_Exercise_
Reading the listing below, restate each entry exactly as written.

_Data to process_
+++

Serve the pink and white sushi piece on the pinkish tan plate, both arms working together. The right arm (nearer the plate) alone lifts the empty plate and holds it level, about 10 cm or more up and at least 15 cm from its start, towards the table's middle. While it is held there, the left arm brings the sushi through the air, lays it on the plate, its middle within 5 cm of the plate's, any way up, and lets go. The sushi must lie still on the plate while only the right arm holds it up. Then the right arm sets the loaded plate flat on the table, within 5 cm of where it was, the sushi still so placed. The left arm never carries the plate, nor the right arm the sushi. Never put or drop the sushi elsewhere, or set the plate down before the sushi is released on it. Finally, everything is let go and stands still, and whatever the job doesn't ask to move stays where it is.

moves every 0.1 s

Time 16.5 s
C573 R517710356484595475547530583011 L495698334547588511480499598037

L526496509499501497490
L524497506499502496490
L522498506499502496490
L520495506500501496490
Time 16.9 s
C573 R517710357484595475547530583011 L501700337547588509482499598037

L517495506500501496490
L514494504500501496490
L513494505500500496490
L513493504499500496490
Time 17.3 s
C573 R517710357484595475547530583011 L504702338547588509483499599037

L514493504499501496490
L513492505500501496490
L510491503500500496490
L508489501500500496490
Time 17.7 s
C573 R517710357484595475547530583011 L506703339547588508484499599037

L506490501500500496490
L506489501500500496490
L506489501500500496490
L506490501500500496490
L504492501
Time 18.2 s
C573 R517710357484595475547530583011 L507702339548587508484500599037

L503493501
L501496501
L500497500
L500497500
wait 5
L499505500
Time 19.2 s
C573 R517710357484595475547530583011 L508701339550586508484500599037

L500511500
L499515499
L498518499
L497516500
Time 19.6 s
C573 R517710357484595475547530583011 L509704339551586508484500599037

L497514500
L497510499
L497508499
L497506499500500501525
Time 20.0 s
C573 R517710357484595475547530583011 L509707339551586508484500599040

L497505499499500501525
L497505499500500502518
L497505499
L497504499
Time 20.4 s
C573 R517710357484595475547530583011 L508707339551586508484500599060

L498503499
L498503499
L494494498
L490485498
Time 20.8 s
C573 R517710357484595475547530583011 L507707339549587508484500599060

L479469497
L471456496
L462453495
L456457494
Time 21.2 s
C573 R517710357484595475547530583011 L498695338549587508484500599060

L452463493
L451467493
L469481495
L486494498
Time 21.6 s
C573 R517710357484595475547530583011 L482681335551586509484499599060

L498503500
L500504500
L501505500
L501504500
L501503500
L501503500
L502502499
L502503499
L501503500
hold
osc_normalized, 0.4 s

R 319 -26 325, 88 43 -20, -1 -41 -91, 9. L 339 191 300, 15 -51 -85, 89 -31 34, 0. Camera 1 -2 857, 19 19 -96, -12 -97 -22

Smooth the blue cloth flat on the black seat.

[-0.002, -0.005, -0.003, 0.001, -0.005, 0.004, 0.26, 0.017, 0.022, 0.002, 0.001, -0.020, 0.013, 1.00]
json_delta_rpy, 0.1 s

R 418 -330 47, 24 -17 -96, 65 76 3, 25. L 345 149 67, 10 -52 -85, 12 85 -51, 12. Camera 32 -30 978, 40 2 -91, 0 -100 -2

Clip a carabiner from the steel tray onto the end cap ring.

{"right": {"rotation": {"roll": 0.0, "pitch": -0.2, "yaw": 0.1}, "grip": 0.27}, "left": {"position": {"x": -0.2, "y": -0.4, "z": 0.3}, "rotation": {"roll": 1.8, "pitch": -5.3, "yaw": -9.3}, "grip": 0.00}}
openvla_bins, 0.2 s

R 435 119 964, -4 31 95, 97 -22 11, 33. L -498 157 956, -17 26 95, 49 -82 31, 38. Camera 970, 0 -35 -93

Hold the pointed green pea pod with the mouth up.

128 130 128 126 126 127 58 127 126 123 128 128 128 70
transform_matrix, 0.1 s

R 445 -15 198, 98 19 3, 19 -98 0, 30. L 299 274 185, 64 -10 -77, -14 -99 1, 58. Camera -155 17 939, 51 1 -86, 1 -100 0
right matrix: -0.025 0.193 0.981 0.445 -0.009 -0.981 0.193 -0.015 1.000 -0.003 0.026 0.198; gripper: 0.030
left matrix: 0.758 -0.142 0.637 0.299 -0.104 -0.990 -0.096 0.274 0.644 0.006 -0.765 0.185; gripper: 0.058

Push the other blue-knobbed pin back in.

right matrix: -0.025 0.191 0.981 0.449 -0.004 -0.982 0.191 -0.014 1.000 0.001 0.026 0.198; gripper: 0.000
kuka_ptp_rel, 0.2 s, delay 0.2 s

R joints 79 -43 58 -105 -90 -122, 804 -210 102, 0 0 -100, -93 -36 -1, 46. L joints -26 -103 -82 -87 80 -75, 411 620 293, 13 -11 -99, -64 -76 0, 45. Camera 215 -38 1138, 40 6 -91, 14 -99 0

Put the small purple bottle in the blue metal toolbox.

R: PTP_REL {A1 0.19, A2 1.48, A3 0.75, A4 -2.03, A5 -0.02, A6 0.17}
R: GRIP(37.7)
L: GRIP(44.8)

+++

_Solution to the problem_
Serve the pink and white sushi piece on the pinkish tan plate, both arms working together. The right arm (nearer the plate) alone lifts the empty plate and holds it level, about 10 cm or more up and at least 15 cm from its start, towards the table's middle. While it is held there, the left arm brings the sushi through the air, lays it on the plate, its middle within 5 cm of the plate's, any way up, and lets go. The sushi must lie still on the plate while only the right arm holds it up. Then the right arm sets the loaded plate flat on the table, within 5 cm of where it was, the sushi still so placed. The left arm never carries the plate, nor the right arm the sushi. Never put or drop the sushi elsewhere, or set the plate down before the sushi is released on it. Finally, everything is let go and stands still, and whatever the job doesn't ask to move stays where it is.

moves every 0.1 s

Time 16.5 s
C573 R517710356484595475547530583011 L495698334547588511480499598037

L526496509499501497490
L524497506499502496490
L522498506499502496490
L520495506500501496490
Time 16.9 s
C573 R517710357484595475547530583011 L501700337547588509482499598037

L517495506500501496490
L514494504500501496490
L513494505500500496490
L513493504499500496490
Time 17.3 s
C573 R517710357484595475547530583011 L504702338547588509483499599037

L514493504499501496490
L513492505500501496490
L510491503500500496490
L508489501500500496490
Time 17.7 s
C573 R517710357484595475547530583011 L506703339547588508484499599037

L506490501500500496490
L506489501500500496490
L506489501500500496490
L506490501500500496490
L504492501
Time 18.2 s
C573 R517710357484595475547530583011 L507702339548587508484500599037

L503493501
L501496501
L500497500
L500497500
wait 5
L499505500
Time 19.2 s
C573 R517710357484595475547530583011 L508701339550586508484500599037

L500511500
L499515499
L498518499
L497516500
Time 19.6 s
C573 R517710357484595475547530583011 L509704339551586508484500599037

L497514500
L497510499
L497508499
L497506499500500501525
Time 20.0 s
C573 R517710357484595475547530583011 L509707339551586508484500599040

L497505499499500501525
L497505499500500502518
L497505499
L497504499
Time 20.4 s
C573 R517710357484595475547530583011 L508707339551586508484500599060

L498503499
L498503499
L494494498
L490485498
Time 20.8 s
C573 R517710357484595475547530583011 L507707339549587508484500599060

L479469497
L471456496
L462453495
L456457494
Time 21.2 s
C573 R517710357484595475547530583011 L498695338549587508484500599060

L452463493
L451467493
L469481495
L486494498
Time 21.6 s
C573 R517710357484595475547530583011 L482681335551586509484499599060

L498503500
L500504500
L501505500
L501504500
L501503500
L501503500
L502502499
L502503499
L501503500
hold
osc_normalized, 0.4 s

R 319 -26 325, 88 43 -20, -1 -41 -91, 9. L 339 191 300, 15 -51 -85, 89 -31 34, 0. Camera 1 -2 857, 19 19 -96, -12 -97 -22

Smooth the blue cloth flat on the black seat.

[-0.002, -0.005, -0.003, 0.001, -0.005, 0.004, 0.26, 0.017, 0.022, 0.002, 0.001, -0.020, 0.013, 1.00]
json_delta_rpy, 0.1 s

R 418 -330 47, 24 -17 -96, 65 76 3, 25. L 345 149 67, 10 -52 -85, 12 85 -51, 12. Camera 32 -30 978, 40 2 -91, 0 -100 -2

Clip a carabiner from the steel tray onto the end cap ring.

{"right": {"rotation": {"roll": 0.0, "pitch": -0.2, "yaw": 0.1}, "grip": 0.27}, "left": {"position": {"x": -0.2, "y": -0.4, "z": 0.3}, "rotation": {"roll": 1.8, "pitch": -5.3, "yaw": -9.3}, "grip": 0.00}}
openvla_bins, 0.2 s

R 435 119 964, -4 31 95, 97 -22 11, 33. L -498 157 956, -17 26 95, 49 -82 31, 38. Camera 970, 0 -35 -93

Hold the pointed green pea pod with the mouth up.

128 130 128 126 126 127 58 127 126 123 128 128 128 70
transform_matrix, 0.1 s

R 445 -15 198, 98 19 3, 19 -98 0, 30. L 299 274 185, 64 -10 -77, -14 -99 1, 58. Camera -155 17 939, 51 1 -86, 1 -100 0
right matrix: -0.025 0.193 0.981 0.445 -0.009 -0.981 0.193 -0.015 1.000 -0.003 0.026 0.198; gripper: 0.030
left matrix: 0.758 -0.142 0.637 0.299 -0.104 -0.990 -0.096 0.274 0.644 0.006 -0.765 0.185; gripper: 0.058

Push the other blue-knobbed pin back in.

right matrix: -0.025 0.191 0.981 0.449 -0.004 -0.982 0.191 -0.014 1.000 0.001 0.026 0.198; gripper: 0.000
kuka_ptp_rel, 0.2 s, delay 0.2 s

R joints 79 -43 58 -105 -90 -122, 804 -210 102, 0 0 -100, -93 -36 -1, 46. L joints -26 -103 -82 -87 80 -75, 411 620 293, 13 -11 -99, -64 -76 0, 45. Camera 215 -38 1138, 40 6 -91, 14 -99 0

Put the small purple bottle in the blue metal toolbox.

R: PTP_REL {A1 0.19, A2 1.48, A3 0.75, A4 -2.03, A5 -0.02, A6 0.17}
R: GRIP(37.7)
L: GRIP(44.8)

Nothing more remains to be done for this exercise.